There was supposed to be a CAP...
Published Nov. 24, 2025 08:24
The Tripartite Team meets on December 2 and the atmosphere of the talks, assuming they begin, will not be light. Already the partners, primarily the employers' organizations, did not take well to Health Minister Jolanta Sobieranska-Grenda and Deputy Minister Katarzyna Kęcka's emphasis on the "social character" of the proposals lying on the table. It looked as if the ministry's leadership was contemplating changes - such as CAP, but also, for example, minimum working hours for contracted physicians - that it could not sign off on. - This is a field for dialogue, not dogma," Deputy Minister Katarzyna Kęcka explained in conversations with the media, even though a trace of these proposals can also be found in the work of the ministerial team for system changes (established by Izabela Leszczyn, already disbanded).

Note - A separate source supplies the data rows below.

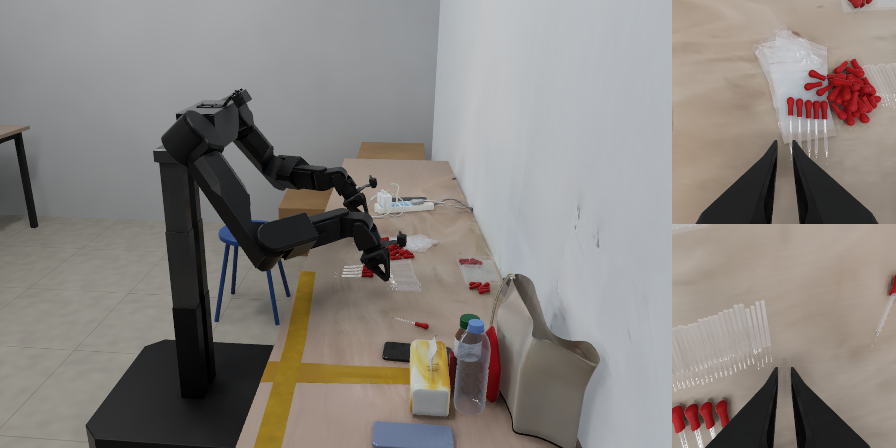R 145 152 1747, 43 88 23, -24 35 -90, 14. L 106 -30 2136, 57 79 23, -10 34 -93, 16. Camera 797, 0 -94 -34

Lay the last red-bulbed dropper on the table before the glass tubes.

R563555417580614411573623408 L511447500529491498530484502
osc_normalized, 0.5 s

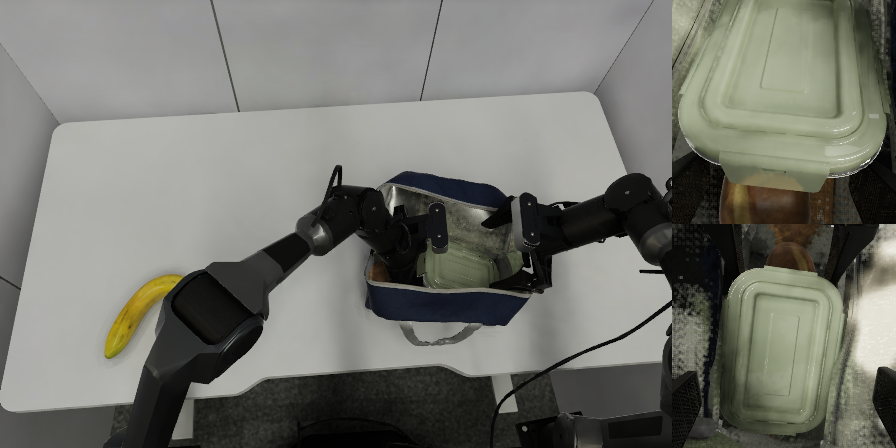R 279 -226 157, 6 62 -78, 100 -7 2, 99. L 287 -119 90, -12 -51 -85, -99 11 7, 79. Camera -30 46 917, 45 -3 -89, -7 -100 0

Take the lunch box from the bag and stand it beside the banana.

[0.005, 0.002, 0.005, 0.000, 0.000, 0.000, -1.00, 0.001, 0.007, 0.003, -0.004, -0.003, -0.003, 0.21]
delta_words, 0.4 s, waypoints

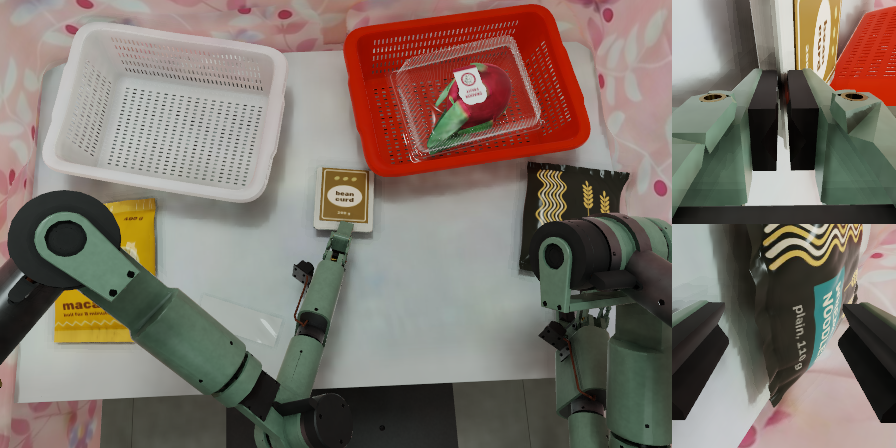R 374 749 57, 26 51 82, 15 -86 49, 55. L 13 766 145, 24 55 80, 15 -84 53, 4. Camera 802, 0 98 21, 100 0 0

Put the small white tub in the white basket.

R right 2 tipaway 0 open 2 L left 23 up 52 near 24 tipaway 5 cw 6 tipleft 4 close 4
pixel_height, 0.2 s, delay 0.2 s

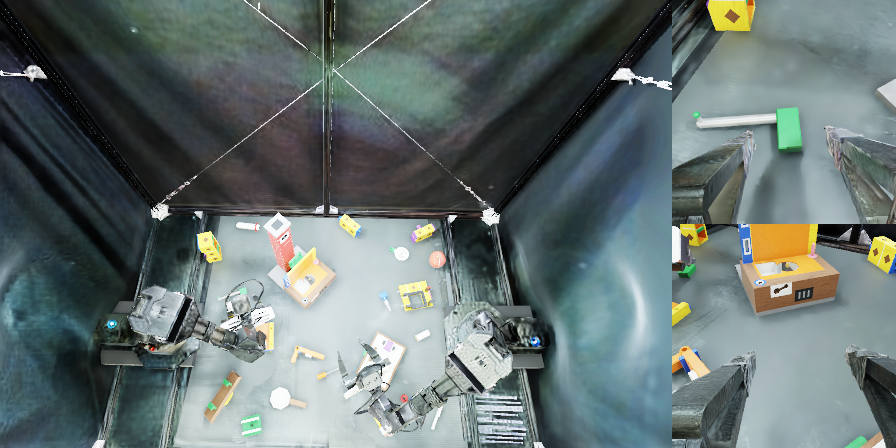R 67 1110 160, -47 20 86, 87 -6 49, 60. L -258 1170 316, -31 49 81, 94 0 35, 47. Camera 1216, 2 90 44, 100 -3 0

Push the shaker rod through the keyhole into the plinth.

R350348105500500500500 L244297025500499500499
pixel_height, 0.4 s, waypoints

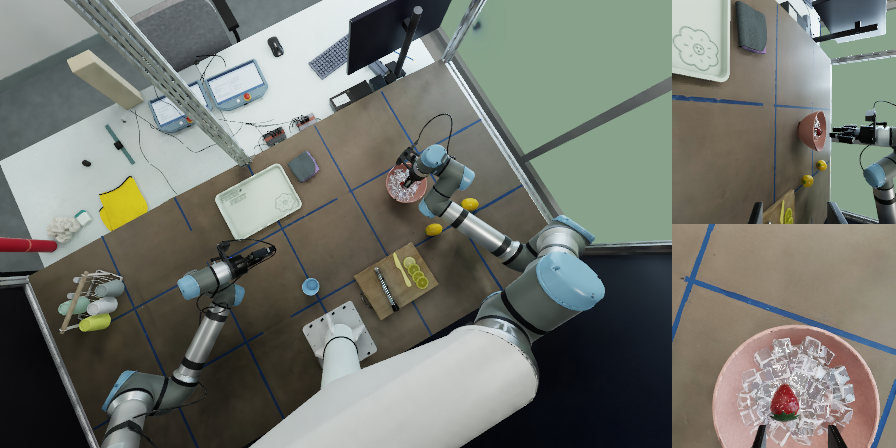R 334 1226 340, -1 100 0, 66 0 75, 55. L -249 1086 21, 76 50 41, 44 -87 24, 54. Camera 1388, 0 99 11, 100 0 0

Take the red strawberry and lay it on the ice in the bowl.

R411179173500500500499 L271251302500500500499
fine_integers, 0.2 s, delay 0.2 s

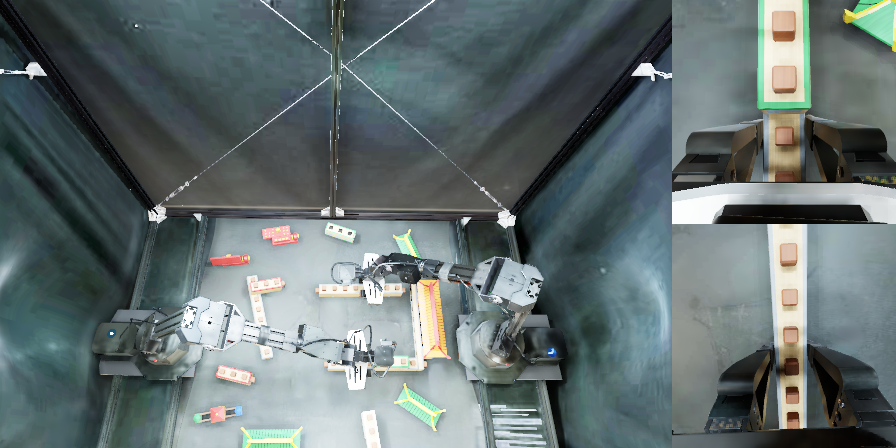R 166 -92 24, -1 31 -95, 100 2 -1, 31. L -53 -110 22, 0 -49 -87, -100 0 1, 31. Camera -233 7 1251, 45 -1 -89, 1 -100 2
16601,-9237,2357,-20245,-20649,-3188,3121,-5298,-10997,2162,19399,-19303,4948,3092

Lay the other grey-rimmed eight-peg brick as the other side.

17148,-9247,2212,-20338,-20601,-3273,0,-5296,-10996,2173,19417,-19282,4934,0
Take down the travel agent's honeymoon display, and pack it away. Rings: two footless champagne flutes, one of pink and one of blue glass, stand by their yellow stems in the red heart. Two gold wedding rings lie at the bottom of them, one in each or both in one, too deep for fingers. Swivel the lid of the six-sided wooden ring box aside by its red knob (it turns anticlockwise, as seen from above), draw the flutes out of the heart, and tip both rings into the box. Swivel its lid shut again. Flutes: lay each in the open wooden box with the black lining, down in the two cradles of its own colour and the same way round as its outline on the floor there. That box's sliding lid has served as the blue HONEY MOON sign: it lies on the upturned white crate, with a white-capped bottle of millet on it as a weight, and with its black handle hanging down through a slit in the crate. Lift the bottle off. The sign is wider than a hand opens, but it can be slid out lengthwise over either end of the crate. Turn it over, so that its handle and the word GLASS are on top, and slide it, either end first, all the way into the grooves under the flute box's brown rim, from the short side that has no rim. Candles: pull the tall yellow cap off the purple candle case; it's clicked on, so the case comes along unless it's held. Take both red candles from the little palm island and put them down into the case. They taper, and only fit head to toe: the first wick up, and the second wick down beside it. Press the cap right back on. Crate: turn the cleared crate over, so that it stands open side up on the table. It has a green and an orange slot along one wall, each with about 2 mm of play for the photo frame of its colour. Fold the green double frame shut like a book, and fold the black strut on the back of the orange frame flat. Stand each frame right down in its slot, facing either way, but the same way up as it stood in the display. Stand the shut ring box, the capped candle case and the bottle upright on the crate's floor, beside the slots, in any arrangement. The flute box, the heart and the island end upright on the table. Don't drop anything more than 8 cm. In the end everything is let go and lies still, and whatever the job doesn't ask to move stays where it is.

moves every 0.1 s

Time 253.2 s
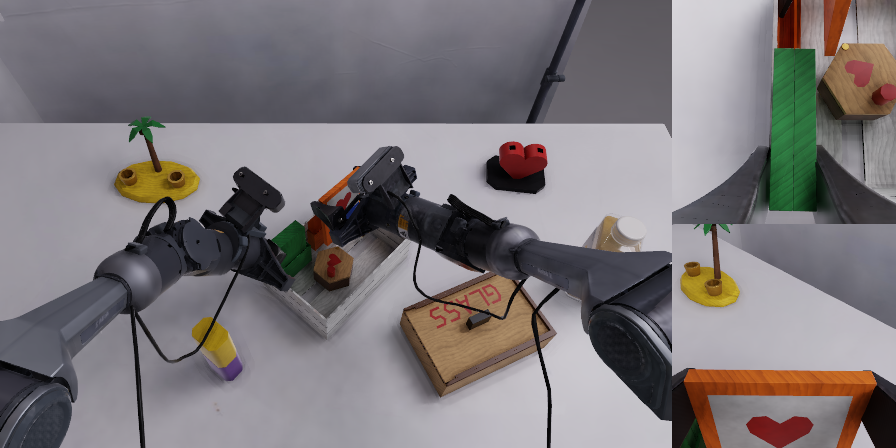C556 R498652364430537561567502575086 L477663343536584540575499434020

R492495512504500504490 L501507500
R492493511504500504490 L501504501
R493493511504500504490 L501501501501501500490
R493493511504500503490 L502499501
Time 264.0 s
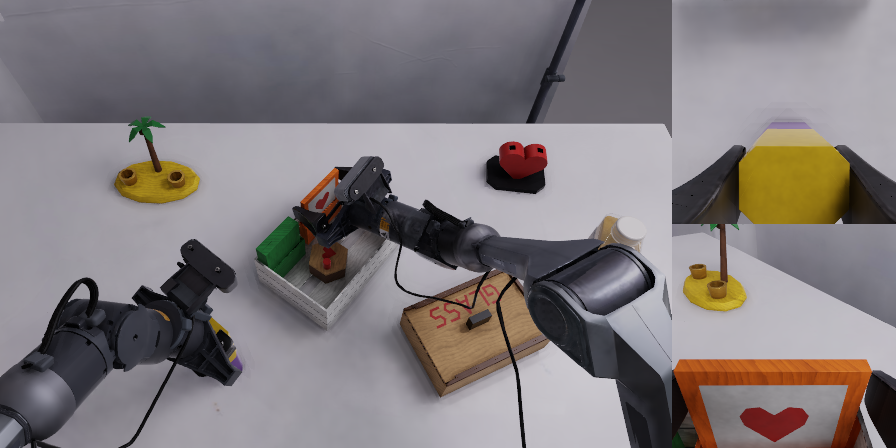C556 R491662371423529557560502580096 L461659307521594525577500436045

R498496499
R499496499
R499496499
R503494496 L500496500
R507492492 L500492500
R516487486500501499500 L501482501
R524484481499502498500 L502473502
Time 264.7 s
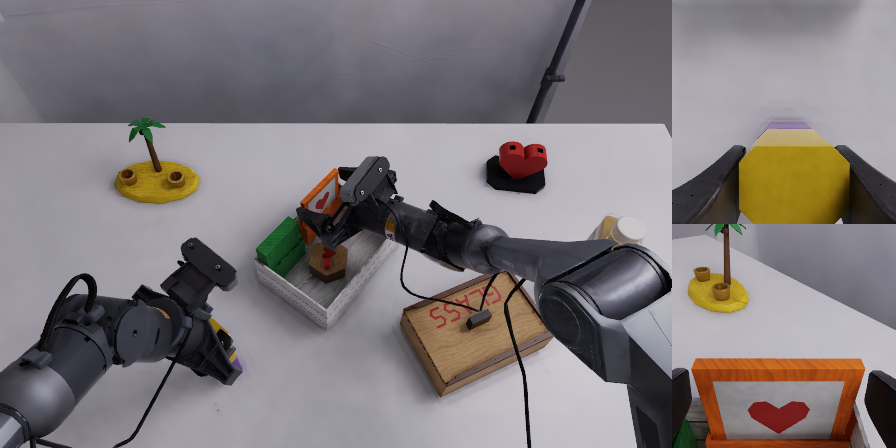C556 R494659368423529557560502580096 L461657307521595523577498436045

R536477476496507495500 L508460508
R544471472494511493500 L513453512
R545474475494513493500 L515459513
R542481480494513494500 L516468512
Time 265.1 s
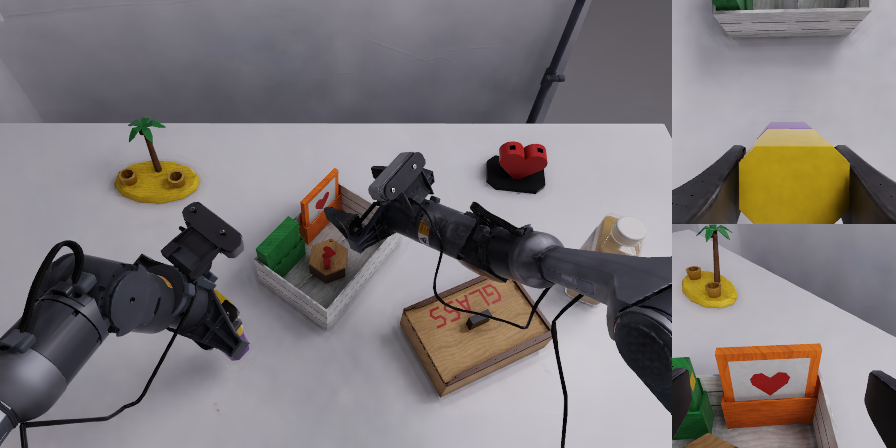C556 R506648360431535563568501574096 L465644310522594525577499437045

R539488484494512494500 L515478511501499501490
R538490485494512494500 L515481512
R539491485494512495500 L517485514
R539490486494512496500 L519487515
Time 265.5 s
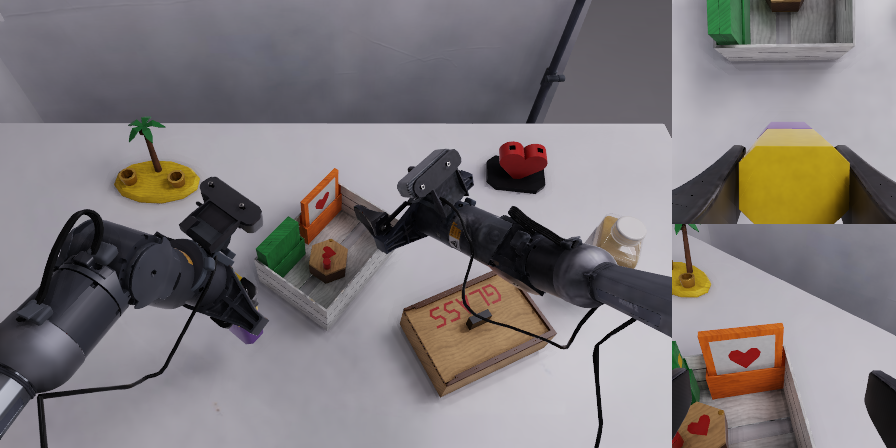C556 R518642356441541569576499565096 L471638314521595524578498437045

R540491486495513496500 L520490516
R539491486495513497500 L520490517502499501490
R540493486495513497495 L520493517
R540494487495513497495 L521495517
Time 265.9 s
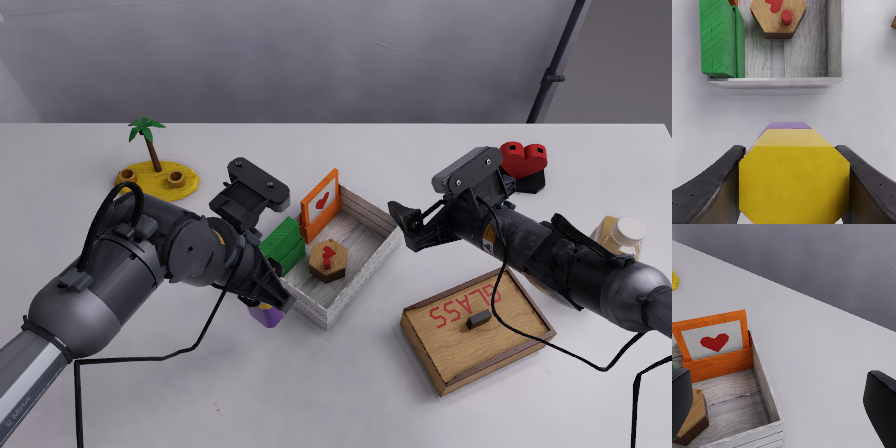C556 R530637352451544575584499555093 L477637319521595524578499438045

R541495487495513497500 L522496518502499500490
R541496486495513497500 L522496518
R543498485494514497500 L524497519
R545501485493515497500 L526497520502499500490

Well, and finally, it's also not the case that the Health Ministry put "strict" proposals from the social partners on the table. Because, of course, it is true that the abolition of "chimneys" and the introduction of CAPs were demanded by trade unionists, and such a solution was also proposed by some employers or local government officials, but this does not mean that the Health Ministry was asleep as pears in the dust on this issue. A month ago, during the Health Market Forum, Katarzyna Kęcka, commenting on the fact that "the possibility of introducing a maximum salary, or so-called CAP, has also appeared in the public space," added: - We are talking about it, it is being recalculated, prepared. "There is also the possibility of regulating contracts, because it has arisen in the public space whether we are going to give up a percentage on procedures in the case of contract salaries or wages. And contracts are prepared in different ways, taking into account the hourly rate - I'm talking about medical professionals, based on a percentage on procedures performed. But we also have contracts that are made on a lump sum basis - if the doctor in question works only in primary care. And so really at the moment we have to arrange ourselves, if there is talk of stacks - we have to have in the back of our minds and the lowest salaries, but also this CAP, which is expected by the social side."
The original sin of the "dialogue" on CAP, and contract changes in general, was that the Ministry of Health did not see fit to discuss the proposals that would be on the table during the talks (regardless of who put them on the table) with the representation of the environment affected by the proposals. What's more, the health ministry more or less passively looked at the whole setting, the outer circle of this "public space" in which the discussion was taking place - for months - in which doctors, as a professional group, were (and still are) presented as responsible for the meltdown of the NFZ finances. The Ministry explains that it has never claimed this, but there is such a thing as a sin of omission.